Ricardo Semler, the CEO of Semco, describes in his excellent book The Seven-Day Weekend how his executives have one very important leadership strategy: Inaction. To NOT interfere. They believe that once top leadership steps in and clears up a situation, they must now do so every time a similar situation occurs. When they step back and let people fix it themselves, they increase the organization’s ability to deal with these issues without them.
The upshot
Rather than focus solely on reducing the number of problems employees face in the workplace, it’s vital that businesses focus even more on giving people the skills, the energy and the freedom to do something about those problems.
No adult is happy at work when he is coddled and protected. We want to be challenged and to have the skills, energy and freedom to overcome those challenges.
This does not mean throwing people to the sharks to see who survives. Some organizations give their employees absolutely no support, help or encouragement, which is probably even worse, and certainly makes no one happy at work.
The organization must still help people, back them up, help them grow. But trying to protect us and to set up rules and regulations for all possible contingencies, the way parents protect their children, does not make us happy. It makes us powerless. And that is the worst thing you can do to people.
What’s your thinking on this? Where is your organization on the “throw them to the sharks” – “coddle them to death” continuum?
Preventing unhappiness will also deprive you from happiness.
It’s like removing valleys that make the mountains disappear.
It’s like shortening the marathon..
It’s like a lottery with a money-back guarantee.
It’s like a sponge hammer that won’t hurt you when hitting your fingers.
It’s why i’m moving from a small town to nyc! Most of my jobs have engaged in coddling for whatever their motives were…..don’t know? In small towns, coworkers (when training you) will tell you all of the common sense info while leaving out the basic facts.
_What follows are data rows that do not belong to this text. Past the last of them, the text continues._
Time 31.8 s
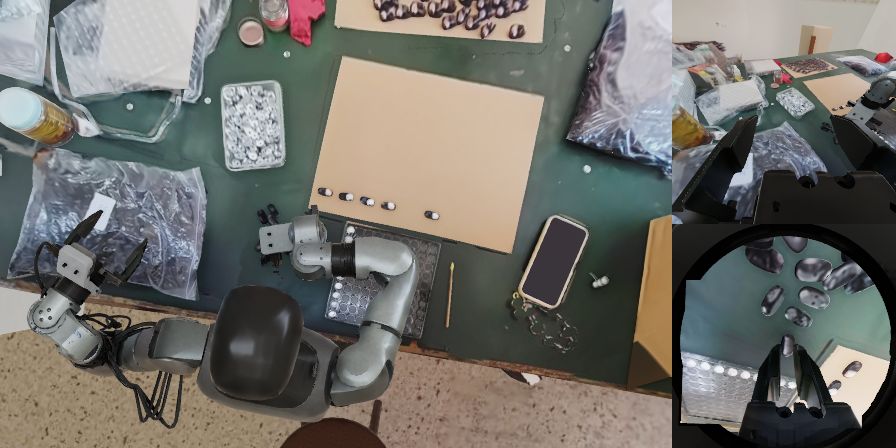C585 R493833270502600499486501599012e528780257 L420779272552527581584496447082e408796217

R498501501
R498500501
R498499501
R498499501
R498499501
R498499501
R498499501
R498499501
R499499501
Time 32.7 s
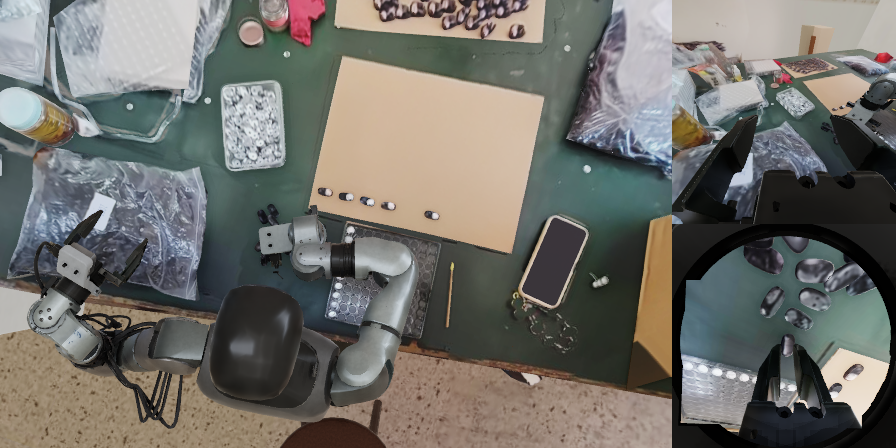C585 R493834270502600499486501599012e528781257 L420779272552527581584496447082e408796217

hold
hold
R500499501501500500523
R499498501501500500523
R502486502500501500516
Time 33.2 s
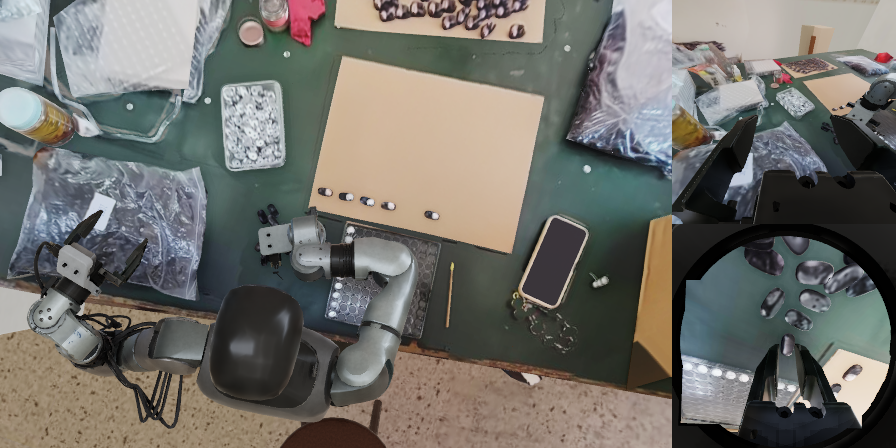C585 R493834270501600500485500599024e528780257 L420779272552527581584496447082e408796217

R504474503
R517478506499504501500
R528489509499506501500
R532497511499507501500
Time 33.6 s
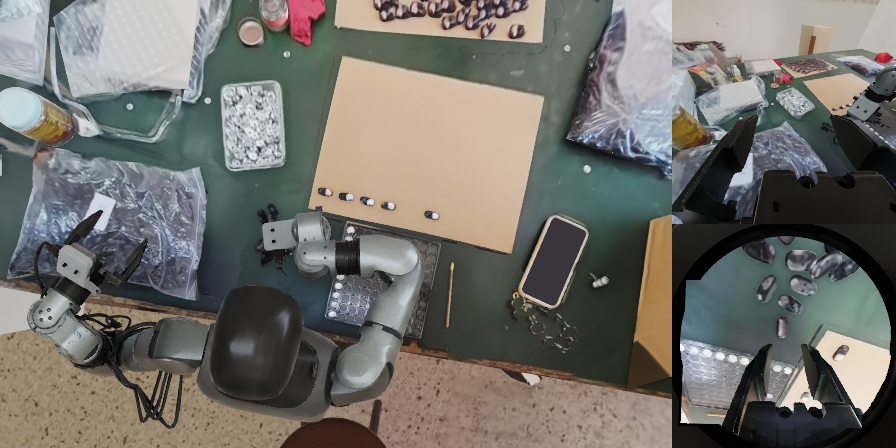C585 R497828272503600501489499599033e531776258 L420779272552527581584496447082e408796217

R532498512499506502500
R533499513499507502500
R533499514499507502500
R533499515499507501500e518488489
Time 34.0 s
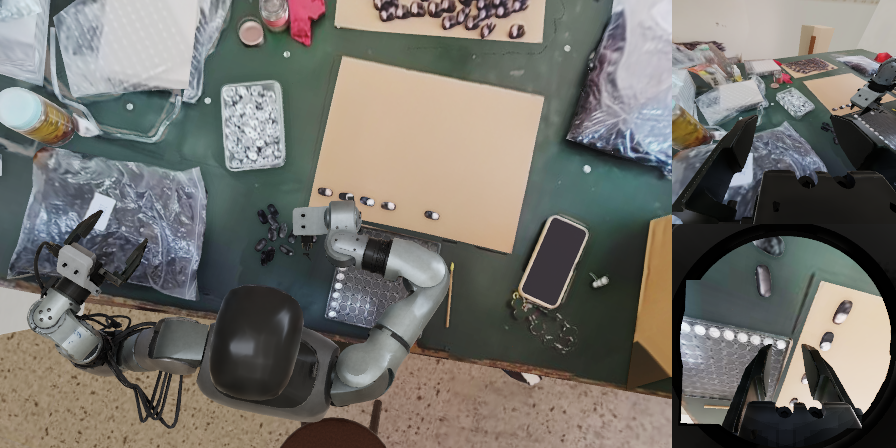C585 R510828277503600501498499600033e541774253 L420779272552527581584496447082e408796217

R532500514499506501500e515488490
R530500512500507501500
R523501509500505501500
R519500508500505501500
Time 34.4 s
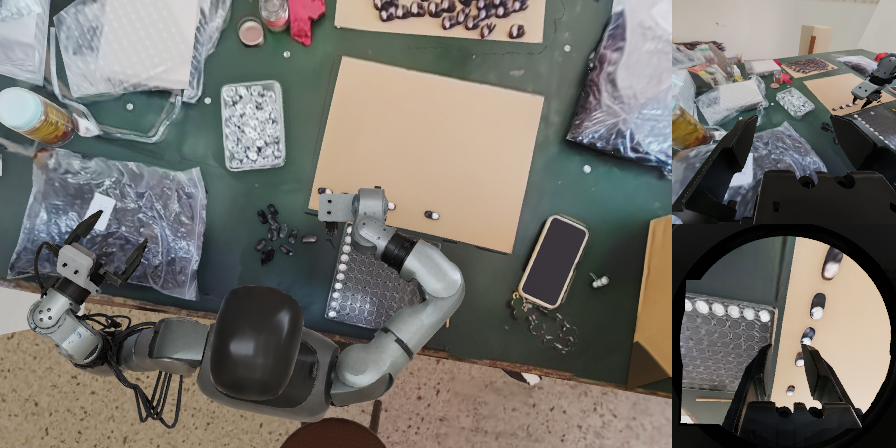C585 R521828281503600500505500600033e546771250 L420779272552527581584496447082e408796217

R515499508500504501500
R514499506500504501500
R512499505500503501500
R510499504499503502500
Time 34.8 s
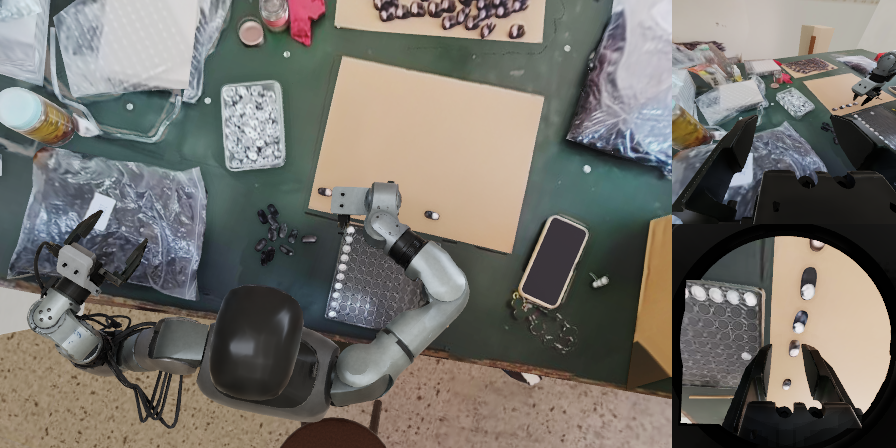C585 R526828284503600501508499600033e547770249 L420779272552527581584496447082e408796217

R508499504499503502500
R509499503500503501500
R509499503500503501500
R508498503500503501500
It seems the older the person is from suburbia, the more they want to be your mother.
what i love about nyc is that it is hard! this challenges me so i can see what i can do and maybe the paths i could take in specializing those challenges! small towns take all of this away from me by being soft, parental, coddling, and smothering.
and, to make matters worse, if you fight it……you then become a target from the gossip group as a person who is a snob or know-it-all.
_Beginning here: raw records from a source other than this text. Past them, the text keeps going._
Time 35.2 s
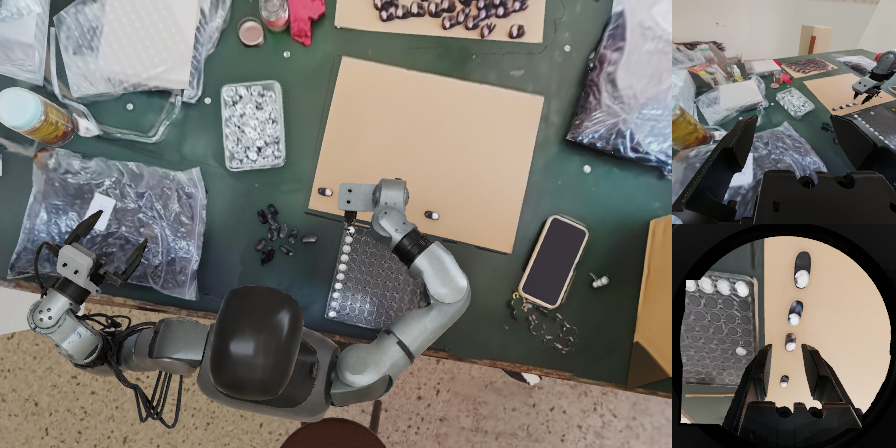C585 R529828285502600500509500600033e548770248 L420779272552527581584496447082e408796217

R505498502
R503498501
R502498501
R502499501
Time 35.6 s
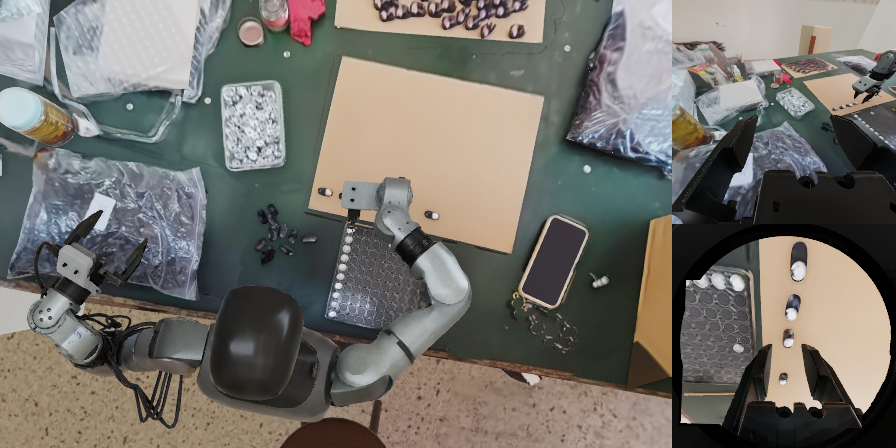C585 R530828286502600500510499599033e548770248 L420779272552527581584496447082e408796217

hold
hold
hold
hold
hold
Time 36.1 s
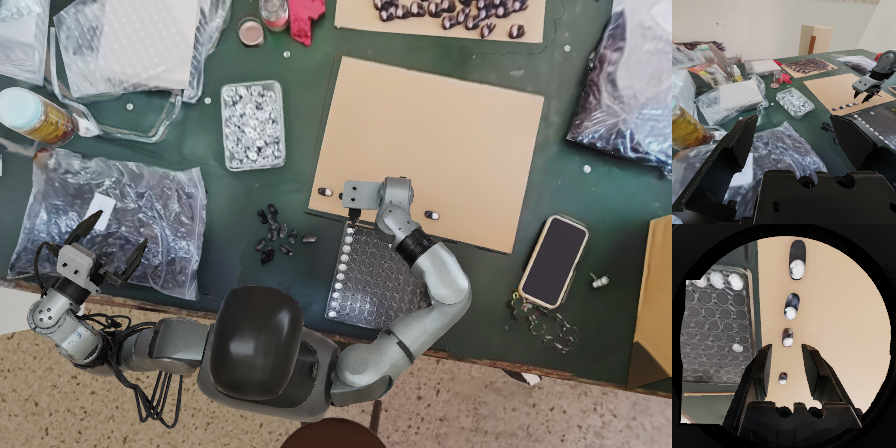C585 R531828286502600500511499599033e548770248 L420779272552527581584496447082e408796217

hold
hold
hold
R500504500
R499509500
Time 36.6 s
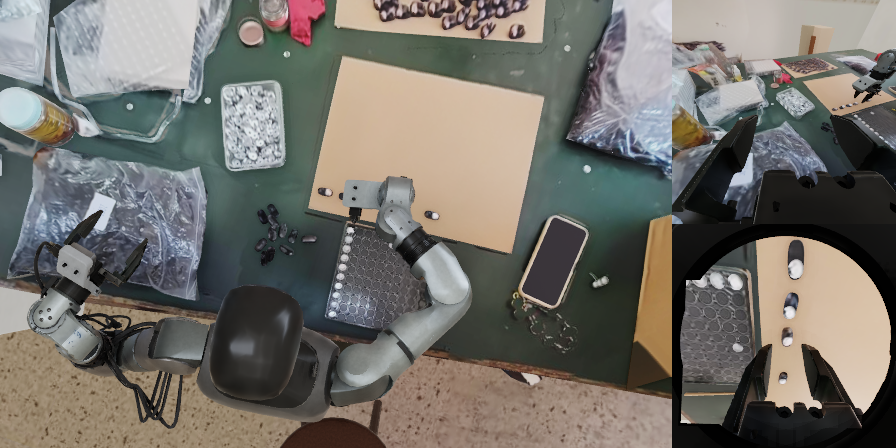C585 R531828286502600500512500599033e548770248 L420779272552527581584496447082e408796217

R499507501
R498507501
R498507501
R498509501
i swear ……..i think i’m going to take my 2pennies i have in the bank and get to nyc fast before my life passes me by and is stolen by small towners.
yes this post is passionate because i’m fed up! its’ been 30 YEARS!
so now i want to retire in nyc…….and never look back!
Sad to say, I don’t think your “middle way” is going to win many adherents, and I don;t imagine that it has in the 3 1/2 years since you posted this originally.
“Coddling” in the popular imagination doesn’t mean protecting your people from EVERYTHING, it means protecting them from ANYTHING. If you don’t throw them to the sharks, you’re coddling. Helping your people grow, backing up your people, being there for them in any way at all is weakness now.